A fast-food chain Wendy’s has probably the most scandalous, funny, and legen-wait-for-it-dary social media customer care (if the word “care” is even applicable here) style.
It reacts to many complaints in this way:
and this way:
It’s a perfect relationship in which customers troll Wendy’s and Wendy’s trolls customers. As a result, they have the most engaged social media pages ever and are constantly featured on different news outlets. Potential customers start following Wendy’s social pages for a laugh and end up becoming real customers while free publicity basically follows the fast-food chain through their whole existence.
Despite being fun and edgy (sometimes properly rude), Wendy’s still acts promptly and helpful when real complaints take place, and you can imagine how many they get as a fast-food chain. Not a single victim of a poor burger gets ignored.
Zappos is an online shoe and clothing retailer based in Las Vegas. I genuinely hope that in Las Vegas everyone is as fun and client-oriented as Zappos. In their Twitter bio, the retailer claims that service is their game, and it’s hard to argue with that statement. Zappos replies to every tweet, they do it quickly, with humor and personal style. They post emojis and GIFs and act like your regular social media obsessed college student while being genuinely helpful.
Here’s a tweet I’d like to show you to illustrate the genius of Zappos customer service:
Notice how they also obviously monitor the brand name (“Zappos” is used without a Twitter handle) and notice how they take every opportunity to attract attention.
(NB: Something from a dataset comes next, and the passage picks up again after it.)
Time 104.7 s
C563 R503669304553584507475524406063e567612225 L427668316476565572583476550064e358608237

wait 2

The tweet wasn’t even about the company – its author probably has no idea Zappos exists – and yet, the brand replies and does it in a funny way. Wouldn’t you want to check out what they are? And then maybe remember them when you need new shoes? That’s when the line between customer care and customer acquisition becomes rather vague.
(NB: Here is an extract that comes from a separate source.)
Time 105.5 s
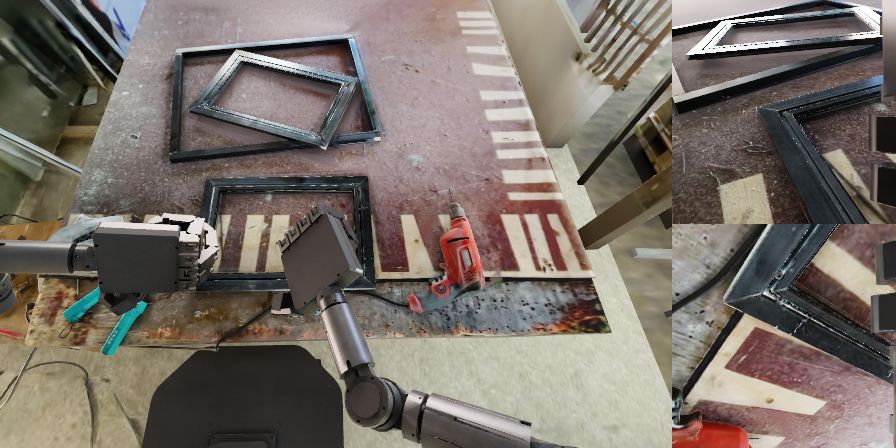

First, I genuinely hope these examples inspire you to look differently at social media customer care. Customer care isn’t just about sending a ready-made answer to tons of unhappy customers, it can also be a creative and entertaining process, both for you and your customers.
Second, inspiration is important, but let’s summarize some key lessons from these examples:
- Monitor your brand name and the names of your products on social media.
- Make use of internet culture: when engaging with customers, remember that you can use memes, viral video, emojis, GIFs, and other attributes to make the conversation more entertaining and attention-grabbing. Do it when appropriate, of course.
- Be funny or hire someone with a sense of humor to do the job. Often enough, you just have to make your customer (or the ones watching) laugh.
- Remember, putting customer service first doesn’t necessarily mean you can’t take a chance to promote your product. A link to your best or hottest products might attract new clients when placed smartly.
- Consider creating separate social pages for different kinds of customer service.